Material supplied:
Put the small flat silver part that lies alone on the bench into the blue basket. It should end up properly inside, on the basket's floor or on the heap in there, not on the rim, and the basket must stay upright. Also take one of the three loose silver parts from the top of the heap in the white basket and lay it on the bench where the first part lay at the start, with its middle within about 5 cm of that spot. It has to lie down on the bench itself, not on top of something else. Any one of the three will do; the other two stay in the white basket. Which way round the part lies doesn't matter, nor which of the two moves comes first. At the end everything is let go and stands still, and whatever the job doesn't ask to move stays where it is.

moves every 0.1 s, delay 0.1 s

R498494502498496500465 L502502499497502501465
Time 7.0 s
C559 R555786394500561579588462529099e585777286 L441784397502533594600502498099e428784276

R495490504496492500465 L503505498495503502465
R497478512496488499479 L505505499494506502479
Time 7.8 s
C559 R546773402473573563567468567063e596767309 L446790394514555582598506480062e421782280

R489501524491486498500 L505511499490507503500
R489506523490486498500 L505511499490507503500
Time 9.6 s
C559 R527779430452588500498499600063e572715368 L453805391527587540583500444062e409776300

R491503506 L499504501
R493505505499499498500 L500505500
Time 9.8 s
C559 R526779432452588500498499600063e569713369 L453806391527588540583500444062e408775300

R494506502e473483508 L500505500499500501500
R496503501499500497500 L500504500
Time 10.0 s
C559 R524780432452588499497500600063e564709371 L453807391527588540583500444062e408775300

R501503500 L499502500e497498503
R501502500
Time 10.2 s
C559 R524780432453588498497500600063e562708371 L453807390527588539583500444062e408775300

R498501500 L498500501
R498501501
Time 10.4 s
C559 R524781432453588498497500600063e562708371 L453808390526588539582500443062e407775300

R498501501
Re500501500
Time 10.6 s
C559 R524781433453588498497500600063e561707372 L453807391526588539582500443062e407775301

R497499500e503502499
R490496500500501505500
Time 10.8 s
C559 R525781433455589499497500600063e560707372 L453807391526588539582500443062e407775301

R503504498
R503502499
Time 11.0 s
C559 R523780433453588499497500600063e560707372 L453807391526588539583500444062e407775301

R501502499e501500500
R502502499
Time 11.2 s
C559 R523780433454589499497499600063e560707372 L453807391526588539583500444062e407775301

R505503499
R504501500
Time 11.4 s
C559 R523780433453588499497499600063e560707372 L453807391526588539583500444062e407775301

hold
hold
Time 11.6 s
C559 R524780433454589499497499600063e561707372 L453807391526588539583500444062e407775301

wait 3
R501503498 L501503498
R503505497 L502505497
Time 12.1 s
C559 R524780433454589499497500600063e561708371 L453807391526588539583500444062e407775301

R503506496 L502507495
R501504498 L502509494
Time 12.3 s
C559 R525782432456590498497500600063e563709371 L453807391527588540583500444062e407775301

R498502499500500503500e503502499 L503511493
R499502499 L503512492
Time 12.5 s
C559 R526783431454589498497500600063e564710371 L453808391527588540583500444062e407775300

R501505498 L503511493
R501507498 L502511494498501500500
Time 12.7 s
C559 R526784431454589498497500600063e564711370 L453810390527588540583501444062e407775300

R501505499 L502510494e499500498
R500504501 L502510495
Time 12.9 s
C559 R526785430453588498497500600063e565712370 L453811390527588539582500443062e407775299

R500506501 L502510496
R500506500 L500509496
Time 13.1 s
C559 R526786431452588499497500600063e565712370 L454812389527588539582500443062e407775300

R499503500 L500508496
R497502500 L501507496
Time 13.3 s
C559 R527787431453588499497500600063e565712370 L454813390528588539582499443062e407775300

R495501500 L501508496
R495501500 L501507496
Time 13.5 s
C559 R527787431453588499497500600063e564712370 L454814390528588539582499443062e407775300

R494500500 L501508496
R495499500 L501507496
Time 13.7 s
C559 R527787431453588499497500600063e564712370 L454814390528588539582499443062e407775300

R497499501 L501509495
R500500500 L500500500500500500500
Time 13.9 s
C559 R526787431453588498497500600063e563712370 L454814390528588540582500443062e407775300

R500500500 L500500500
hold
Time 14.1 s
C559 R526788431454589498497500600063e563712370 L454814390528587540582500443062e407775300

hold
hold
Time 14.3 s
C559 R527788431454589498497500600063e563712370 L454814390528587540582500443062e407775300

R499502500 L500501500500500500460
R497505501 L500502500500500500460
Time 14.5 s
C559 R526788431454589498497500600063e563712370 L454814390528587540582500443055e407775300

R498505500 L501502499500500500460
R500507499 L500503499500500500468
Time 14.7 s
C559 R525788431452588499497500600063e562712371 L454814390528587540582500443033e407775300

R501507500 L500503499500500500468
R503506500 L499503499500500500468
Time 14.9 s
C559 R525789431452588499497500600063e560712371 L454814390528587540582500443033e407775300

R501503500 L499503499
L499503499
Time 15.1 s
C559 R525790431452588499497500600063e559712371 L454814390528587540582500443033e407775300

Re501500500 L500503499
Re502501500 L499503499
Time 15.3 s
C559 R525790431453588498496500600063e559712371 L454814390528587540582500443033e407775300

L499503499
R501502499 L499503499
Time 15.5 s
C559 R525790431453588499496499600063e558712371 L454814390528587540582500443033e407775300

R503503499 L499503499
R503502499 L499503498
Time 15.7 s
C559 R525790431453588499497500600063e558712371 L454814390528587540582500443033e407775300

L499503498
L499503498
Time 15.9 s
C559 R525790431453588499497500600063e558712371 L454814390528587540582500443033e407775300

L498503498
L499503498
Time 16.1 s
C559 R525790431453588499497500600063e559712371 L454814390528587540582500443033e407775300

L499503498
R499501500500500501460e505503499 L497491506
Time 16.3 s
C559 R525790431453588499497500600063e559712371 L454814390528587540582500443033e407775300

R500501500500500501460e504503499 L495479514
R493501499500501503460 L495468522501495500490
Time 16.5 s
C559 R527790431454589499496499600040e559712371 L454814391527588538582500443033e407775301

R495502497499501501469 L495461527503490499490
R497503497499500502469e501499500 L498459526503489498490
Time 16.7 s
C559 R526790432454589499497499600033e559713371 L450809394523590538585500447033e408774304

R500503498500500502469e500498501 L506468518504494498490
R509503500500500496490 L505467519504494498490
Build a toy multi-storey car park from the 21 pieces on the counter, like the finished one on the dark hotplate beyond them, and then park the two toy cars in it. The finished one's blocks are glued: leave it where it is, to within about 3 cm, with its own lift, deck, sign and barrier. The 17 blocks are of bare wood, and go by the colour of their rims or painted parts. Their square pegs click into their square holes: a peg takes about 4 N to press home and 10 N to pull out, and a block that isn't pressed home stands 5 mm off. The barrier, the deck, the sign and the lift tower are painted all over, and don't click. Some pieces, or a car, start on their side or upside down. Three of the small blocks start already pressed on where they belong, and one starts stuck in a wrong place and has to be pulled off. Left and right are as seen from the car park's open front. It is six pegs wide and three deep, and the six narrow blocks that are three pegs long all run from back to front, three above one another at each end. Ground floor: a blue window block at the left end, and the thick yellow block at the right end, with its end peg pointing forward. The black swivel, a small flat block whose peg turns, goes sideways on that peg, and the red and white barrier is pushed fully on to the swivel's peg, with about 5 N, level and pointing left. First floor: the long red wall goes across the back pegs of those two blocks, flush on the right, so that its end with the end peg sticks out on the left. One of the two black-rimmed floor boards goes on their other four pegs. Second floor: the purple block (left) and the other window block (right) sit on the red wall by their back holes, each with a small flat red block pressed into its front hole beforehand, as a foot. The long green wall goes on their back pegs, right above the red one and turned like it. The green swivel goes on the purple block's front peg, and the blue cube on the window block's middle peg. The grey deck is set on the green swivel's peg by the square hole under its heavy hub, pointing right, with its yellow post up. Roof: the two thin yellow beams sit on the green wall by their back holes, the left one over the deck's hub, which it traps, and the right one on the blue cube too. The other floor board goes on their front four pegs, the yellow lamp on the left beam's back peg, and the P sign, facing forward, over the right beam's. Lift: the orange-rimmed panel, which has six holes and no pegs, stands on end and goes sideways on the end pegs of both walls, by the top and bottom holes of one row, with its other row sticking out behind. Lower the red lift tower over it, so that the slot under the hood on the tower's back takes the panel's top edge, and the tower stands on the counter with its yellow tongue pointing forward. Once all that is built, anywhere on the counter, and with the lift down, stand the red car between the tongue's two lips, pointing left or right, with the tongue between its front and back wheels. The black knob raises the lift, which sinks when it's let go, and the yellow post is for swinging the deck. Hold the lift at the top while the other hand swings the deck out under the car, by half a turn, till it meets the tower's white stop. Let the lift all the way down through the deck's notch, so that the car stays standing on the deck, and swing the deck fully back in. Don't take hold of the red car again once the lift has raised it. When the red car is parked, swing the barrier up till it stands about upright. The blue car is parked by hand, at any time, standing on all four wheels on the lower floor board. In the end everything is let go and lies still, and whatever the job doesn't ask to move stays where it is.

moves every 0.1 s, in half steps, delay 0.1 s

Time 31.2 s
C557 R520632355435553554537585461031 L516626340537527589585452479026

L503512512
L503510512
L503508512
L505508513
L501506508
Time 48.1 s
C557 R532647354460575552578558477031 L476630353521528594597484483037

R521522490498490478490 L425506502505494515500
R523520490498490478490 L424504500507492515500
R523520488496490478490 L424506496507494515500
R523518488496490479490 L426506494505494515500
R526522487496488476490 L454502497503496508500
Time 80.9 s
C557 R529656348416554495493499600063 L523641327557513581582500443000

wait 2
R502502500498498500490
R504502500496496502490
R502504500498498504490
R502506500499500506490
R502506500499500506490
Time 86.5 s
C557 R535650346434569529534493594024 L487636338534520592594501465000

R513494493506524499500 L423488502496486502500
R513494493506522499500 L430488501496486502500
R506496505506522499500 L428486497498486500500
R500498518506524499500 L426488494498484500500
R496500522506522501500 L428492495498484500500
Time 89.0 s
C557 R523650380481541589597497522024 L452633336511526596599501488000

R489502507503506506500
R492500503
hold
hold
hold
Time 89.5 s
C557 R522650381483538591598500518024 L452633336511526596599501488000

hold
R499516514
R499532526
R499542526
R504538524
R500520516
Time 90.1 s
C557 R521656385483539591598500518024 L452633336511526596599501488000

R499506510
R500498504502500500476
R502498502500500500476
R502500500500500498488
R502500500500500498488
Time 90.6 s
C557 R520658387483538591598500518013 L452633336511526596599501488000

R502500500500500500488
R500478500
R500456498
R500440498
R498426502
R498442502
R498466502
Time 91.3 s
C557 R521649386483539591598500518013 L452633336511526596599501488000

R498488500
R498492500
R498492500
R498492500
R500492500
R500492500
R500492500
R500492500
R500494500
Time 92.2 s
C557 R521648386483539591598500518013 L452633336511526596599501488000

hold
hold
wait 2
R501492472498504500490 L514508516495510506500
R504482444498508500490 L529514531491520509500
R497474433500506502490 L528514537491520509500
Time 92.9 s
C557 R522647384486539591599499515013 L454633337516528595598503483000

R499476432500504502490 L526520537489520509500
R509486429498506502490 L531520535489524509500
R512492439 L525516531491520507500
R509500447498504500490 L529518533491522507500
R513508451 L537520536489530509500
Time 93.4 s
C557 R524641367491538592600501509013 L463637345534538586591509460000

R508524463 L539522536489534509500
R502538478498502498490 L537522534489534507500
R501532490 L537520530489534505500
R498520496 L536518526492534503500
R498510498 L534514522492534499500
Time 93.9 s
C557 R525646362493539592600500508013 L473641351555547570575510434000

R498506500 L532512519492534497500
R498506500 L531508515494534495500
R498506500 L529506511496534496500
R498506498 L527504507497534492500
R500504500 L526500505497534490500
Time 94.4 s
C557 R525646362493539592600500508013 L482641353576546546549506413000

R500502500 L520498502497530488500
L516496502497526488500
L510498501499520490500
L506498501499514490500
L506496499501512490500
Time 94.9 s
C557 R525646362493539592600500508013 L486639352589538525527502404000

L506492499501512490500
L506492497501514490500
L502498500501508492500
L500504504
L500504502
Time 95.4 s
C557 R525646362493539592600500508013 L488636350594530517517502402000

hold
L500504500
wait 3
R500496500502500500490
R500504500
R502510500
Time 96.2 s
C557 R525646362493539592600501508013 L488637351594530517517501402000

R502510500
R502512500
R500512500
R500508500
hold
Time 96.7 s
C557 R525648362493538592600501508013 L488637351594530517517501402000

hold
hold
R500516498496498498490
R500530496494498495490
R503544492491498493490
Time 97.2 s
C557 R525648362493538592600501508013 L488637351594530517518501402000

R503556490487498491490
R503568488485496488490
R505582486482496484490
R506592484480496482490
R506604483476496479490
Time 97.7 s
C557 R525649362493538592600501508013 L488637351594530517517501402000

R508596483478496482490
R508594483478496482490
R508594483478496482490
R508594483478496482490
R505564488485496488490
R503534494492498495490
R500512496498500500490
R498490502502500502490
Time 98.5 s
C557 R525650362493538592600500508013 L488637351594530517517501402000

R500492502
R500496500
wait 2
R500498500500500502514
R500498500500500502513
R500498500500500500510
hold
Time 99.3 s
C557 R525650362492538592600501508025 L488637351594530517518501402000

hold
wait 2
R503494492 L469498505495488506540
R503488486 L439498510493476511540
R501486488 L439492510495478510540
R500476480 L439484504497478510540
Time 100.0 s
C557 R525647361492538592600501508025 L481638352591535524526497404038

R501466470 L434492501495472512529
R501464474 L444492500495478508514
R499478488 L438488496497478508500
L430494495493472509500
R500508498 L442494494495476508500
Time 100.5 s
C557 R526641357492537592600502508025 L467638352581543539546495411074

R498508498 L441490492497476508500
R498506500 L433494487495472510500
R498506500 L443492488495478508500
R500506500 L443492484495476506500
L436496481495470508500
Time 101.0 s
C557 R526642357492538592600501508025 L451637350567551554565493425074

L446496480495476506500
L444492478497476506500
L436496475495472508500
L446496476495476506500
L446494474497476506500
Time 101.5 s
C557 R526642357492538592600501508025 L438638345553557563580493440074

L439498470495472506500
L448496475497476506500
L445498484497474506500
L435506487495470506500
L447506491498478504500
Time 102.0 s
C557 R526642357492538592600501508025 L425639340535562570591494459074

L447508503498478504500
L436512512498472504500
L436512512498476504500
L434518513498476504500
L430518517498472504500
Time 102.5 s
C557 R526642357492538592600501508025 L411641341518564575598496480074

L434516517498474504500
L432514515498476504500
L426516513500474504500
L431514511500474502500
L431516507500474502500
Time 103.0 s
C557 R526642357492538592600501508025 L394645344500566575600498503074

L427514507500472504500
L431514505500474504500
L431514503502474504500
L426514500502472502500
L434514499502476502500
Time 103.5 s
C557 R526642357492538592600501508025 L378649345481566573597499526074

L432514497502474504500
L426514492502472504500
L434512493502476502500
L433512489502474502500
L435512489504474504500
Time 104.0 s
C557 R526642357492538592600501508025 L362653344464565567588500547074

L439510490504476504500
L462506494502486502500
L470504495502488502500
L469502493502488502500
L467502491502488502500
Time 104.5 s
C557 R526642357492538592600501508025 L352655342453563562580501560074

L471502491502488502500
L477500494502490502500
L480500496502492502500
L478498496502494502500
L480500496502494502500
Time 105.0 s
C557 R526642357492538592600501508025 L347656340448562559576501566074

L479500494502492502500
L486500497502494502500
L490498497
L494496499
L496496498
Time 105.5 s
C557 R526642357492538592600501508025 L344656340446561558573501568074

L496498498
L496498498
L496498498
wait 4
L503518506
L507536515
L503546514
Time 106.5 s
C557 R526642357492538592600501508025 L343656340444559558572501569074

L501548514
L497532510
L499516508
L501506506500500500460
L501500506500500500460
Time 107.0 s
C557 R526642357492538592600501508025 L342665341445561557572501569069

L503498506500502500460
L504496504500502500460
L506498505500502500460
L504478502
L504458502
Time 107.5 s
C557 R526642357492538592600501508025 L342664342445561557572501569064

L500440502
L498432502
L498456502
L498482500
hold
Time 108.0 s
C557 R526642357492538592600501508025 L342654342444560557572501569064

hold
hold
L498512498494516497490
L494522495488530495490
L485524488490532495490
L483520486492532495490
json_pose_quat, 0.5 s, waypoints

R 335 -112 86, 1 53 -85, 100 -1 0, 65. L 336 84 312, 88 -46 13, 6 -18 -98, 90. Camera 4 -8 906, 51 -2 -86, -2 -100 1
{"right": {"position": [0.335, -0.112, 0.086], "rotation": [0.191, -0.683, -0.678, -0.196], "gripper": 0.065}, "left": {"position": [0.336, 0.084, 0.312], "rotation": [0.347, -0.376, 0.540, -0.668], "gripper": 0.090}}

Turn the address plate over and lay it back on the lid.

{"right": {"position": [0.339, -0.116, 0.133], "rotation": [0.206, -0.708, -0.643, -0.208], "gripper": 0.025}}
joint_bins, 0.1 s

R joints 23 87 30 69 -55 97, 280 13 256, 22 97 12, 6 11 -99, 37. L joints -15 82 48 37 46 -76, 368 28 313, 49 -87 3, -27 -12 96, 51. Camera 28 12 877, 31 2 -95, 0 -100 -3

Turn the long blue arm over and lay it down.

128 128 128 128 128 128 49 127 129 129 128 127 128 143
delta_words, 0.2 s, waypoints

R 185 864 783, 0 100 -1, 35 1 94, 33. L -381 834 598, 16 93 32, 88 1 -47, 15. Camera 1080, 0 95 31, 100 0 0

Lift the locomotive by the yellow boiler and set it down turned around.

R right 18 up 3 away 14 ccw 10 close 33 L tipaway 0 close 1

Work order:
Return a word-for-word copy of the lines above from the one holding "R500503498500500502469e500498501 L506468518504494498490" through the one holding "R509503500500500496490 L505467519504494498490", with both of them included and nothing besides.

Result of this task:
R500503498500500502469e500498501 L506468518504494498490
R509503500500500496490 L505467519504494498490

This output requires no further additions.